Sure, I've gone through losing more than 80% of my wealth multiple times by being 100% in BTC, so I got used to that already. At the same time it stresses my friends out a lot. I'm expecting to lose more than 50% of my wealth, but at this point it doesn't really change my life style.
E log X strategies are known for Being very volatile.
However, there are two things that take the scariness out of estimating probabilities for me:
- You're often maximising something that looks like a quadratic function. This means you're aiming at a plateau more than a peak: if you make small errors in either direction it doesn't affect growth that much.
- You always have the safe option of underestimating. The E log X strategy forms an "efficient frontier" (to borrow terminology from MPT) of linear combinations from the risk-free rate to the full Kelly bet (and even past it into leveraged Kelly strategies.) You can always mix in more of the risk-free rate and get lower growth but at higher safety.
These two properties makes the Kelly criterion very forgiving to estimation. (In contrast to MPT style mean--variance estimations, and other less principled strategies.)

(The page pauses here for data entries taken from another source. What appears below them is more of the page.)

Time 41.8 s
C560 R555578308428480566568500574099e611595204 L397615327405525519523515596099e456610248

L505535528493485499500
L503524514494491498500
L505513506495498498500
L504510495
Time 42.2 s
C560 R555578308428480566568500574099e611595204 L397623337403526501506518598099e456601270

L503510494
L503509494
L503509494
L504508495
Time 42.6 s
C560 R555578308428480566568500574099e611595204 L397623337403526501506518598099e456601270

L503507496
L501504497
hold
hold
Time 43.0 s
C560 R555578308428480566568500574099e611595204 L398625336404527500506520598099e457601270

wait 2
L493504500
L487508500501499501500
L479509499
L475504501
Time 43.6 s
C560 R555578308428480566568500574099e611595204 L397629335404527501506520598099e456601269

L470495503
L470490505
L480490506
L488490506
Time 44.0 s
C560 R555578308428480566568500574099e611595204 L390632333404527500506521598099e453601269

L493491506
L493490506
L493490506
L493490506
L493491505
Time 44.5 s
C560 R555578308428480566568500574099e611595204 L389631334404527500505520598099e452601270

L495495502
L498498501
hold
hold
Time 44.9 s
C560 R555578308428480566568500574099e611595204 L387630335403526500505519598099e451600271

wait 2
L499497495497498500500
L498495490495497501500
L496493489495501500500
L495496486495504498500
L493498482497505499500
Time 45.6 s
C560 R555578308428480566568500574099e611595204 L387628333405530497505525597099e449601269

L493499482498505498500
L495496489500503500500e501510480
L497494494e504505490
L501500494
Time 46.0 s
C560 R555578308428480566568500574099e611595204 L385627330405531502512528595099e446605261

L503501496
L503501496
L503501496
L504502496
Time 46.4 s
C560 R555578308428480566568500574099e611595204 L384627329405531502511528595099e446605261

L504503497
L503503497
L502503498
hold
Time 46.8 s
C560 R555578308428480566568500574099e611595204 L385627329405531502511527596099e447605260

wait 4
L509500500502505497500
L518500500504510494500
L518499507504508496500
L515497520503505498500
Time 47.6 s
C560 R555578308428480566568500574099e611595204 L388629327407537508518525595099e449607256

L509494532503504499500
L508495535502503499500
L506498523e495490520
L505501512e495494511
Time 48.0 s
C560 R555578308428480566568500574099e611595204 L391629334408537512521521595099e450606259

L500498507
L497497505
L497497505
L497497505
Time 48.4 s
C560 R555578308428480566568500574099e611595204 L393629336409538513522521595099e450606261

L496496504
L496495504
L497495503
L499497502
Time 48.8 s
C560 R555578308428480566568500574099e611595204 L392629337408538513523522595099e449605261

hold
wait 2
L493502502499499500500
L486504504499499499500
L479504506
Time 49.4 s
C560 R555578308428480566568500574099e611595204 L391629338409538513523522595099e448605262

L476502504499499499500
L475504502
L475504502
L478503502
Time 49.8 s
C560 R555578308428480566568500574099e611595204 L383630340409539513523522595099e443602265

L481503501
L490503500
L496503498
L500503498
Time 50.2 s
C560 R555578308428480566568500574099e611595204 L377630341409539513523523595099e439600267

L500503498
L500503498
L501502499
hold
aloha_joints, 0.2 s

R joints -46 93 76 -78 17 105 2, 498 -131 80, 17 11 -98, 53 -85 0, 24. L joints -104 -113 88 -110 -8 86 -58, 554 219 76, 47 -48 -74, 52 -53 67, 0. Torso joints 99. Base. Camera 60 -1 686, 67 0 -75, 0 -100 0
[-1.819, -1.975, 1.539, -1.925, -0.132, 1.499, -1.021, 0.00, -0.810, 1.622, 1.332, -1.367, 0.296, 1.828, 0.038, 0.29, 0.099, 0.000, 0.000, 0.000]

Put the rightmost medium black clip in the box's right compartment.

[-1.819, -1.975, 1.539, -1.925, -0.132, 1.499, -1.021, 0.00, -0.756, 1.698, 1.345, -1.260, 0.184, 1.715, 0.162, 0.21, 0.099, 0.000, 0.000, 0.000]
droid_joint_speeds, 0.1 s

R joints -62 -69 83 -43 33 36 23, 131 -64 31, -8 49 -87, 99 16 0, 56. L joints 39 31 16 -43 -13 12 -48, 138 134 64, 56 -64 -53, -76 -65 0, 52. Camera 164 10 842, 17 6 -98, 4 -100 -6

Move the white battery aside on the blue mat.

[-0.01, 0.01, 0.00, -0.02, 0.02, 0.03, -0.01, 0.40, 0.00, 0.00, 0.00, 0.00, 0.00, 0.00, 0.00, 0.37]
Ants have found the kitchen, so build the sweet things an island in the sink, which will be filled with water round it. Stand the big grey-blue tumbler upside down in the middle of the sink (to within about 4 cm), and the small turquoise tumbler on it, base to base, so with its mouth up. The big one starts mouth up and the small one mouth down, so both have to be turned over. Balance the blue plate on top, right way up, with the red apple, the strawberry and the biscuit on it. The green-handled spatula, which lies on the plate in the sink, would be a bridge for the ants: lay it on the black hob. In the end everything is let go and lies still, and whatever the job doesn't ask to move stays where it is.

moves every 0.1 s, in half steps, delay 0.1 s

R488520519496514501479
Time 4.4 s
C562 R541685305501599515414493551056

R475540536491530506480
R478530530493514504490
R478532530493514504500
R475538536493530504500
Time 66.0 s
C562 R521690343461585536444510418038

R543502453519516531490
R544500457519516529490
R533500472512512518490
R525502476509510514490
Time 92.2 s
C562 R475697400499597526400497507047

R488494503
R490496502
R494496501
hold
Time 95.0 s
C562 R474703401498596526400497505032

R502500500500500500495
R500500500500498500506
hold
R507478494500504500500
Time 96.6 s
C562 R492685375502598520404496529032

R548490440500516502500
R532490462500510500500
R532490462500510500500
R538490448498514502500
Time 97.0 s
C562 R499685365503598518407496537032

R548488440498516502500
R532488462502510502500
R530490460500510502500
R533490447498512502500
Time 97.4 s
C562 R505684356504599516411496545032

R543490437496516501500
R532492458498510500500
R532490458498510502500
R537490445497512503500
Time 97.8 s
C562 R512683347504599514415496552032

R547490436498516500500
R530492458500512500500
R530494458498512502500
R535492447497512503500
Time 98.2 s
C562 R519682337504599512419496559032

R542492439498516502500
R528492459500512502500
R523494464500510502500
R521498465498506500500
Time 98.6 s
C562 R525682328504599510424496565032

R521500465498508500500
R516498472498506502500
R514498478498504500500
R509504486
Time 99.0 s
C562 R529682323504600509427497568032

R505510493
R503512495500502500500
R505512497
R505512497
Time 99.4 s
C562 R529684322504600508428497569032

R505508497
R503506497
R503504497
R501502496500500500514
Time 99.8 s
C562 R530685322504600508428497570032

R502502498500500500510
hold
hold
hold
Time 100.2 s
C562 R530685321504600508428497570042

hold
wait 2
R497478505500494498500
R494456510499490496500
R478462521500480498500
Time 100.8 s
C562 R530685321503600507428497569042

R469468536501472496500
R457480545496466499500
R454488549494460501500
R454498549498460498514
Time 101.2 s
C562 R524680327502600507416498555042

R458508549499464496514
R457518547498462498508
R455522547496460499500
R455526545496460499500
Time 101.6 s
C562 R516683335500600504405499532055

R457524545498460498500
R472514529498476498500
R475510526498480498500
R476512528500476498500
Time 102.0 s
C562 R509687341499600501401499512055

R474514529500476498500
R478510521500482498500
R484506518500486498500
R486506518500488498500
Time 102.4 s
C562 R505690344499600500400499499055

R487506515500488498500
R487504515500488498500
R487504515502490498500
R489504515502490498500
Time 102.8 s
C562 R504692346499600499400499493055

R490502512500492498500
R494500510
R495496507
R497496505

I find both mean variance and Kelly to be very poor in practice due to the dependence on the expected return term. Like, if I knew that, I wouldn't be wasting my time with all this math! (half joking)
Kelly does not depend on the expected return -- it depends on the joint distribution of outcomes. That is a big difference!
Accidentally thinking that "E log X" and "log E X" are the same thing is a common mistake, but Jensen's inequality tells us it can be a costly one.
Of course, your general point still stands: if we only knew the joint distribution of outcomes the battle would be over already.
Do you have examples of how that would be used in real life decisionmaking?
One simple example is buying 2X S&P index ETF instead of 1x. There was a great article about the Kelly optimal S&P allocation, and with all the fees included it's about 2x. Of course there's increased execution risk for the ETF itself, which needs to be estimated.
Another thing where I may look stupid from outside is that I started to take some loan against my BTC and use that to finance my lifestyle, as currently (under $100k BTC price) my estimate of the Kelly optimal BTC allocation is more than 1. This is of course a personal estimate, I don't suggest other people to do the same thing, and again there's a lot of execution risk, so I do this only with a part of my portfolio.
I have an old blog post about the subject: https://cryptm.org/posts/2019/10/04/vol.html
Optimal over my time period was 2.99x, but the expense ratio was not accounted for.
For people who earn a wage and don't just make money by investing, the Kelly Criterion can't be applied in its basic form, since it means your capital gain has both constant and linear components, instead of just being linear as the formula assumes, which complicates matters a lot.
Plus for low probability high reward bets you have the additional complication that you probably can't make them often enough to get a decent chance of hitting the jackpot.
For people who expect to have stable earnings with the current interest rates being below the real inflation the Kelly optimal strategy is to be in debt use it to finance investments (of course this works only if the future earnings are really stable).
As a business example startups are starting to apply for loans against their future subscription earnings to reinvest in their companies. Debt against your salary is the personal version of the same strategy.